Abandonar um gato - Dias de sol...e sol - Realista - Censura - Trump em guerra contra si mesmo?
Adolf Eichmann se defendeu dizendo que apenas cumpria ordens. O que isto nos diz sobre o cumprimento das ordens? Não seja criativo, apenas siga a Hannah Arendt.
Eis o v(4), n(37) desta suposta newsletter. Será que ela existe mesmo? Estaria no Brasil ou na Argélia? Eu nunca sei. De todo modo, vamos ao que interessa que são as diversas receitas de bolos de banana. Ou de bananas. Aliás, alguém com saudades do Juó Bananére? Eu estou.
Abandonar um Gato - Indicação do Sr. Adalberto Queiroz, o pequeno livro é um conjunto de recortes (ou fragmentos, melhor dizendo, já que a imagem de um recorte me parece mais controlada pelo autor do que um fragmento, ao menos poeticamente falando) de memórias do famoso Haruki Murakami (o qual eu nunca havia lido até então).
Muitos parênteses, não? Vamos evitá-los (Vamos, vamos!). O fio condutor das histórias é a relação do autor com seu pai. Uma relação que, em algum momento, sem muito detalhamento, enfraquece para ser recuperada por ambos já no final da vida do pai, doente, mas lúcido.
O livro começa com uma gata a ser abandonada e termina com um gato cujo destino o autor desconhece. No primeiro caso, o autor é uma personagem ativa. Já no segundo, é basicamente um espectador. Não sei se foi intencional da parte do autor, mas é irônico que, no primeiro caso, a gata a ser abandonada reage e, no último, o gato atuante desaparece.
Há momentos em que, na vida, agimos e obtemos o resultado oposto ao esperado. E há também aquelas em que não agimos por não acharmos importante e, depois, quando a curiosidade vem, ficamos a imaginar possíveis resultados. É assim com gatos, com Murakami, com você e comigo.

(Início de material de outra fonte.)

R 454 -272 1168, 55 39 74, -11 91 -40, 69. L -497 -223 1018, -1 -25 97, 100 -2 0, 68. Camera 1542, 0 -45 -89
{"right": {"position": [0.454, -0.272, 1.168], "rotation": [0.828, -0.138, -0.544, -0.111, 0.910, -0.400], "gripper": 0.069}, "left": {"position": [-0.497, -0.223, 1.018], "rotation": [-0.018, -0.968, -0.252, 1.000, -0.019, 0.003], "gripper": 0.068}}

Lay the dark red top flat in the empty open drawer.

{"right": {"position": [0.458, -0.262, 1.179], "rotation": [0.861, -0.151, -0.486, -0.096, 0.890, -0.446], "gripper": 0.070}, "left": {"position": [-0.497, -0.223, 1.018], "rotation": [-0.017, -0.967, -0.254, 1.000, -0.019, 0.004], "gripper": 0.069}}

Dias de sol e…sol - Você já sabe, mas não custa avisar: tá quente demais! O pessoal da produção me avisa aqui que o problema não é o calor, mas a falta de umidade do ar (e de humildade das pessoas, dizem alguns). Com a secura vêm os problemas respiratórios e aumentam as vendas de hidratantes (o setor agradece e pede menos umidade e, bem, sobre a humildade ele não se pronunciou ainda).
No último final de semana almocei em tradicional restaurante da cidade (que mudou de endereço após anos…), tomando uma cerveja de trigo e arriscando uma sobremesa que não chegava nunca. É um paradoxo? Veja, fui um dos primeiros a chegar ao estabelecimento e, portanto, experimentei um atendimento cortês, atencioso mesmo. Não que fossem me carregar no colo, mas o garçom parecia me ver como um freguês novo (de fato…fazia anos…) e, portanto, com bom potencial de consumo.
O prato veio caprichado e, animado com a cerveja (cujo efeito parecia maior com o calor, embora eu tenha ficado nos 600 mililitros), pedi uma sobremesa que era, basicamente, uma tortinha de maçã com uma bola (uma bola moderada, não uma bolona, vai!) de sorvete. Algo rápido de se preparar, não? Pois aí estava o problema. O restaurante havia enchido de gente. Suspeito que, sabendo da minha presença, as mulheres solteiras (e até algumas casadas) tenham decidido terem a honra de me admirar pessoalmente. Ou talvez haja outro motivo, mas eu não consigo imaginar nada tão simples e natural quanto minha poderosa hipótese.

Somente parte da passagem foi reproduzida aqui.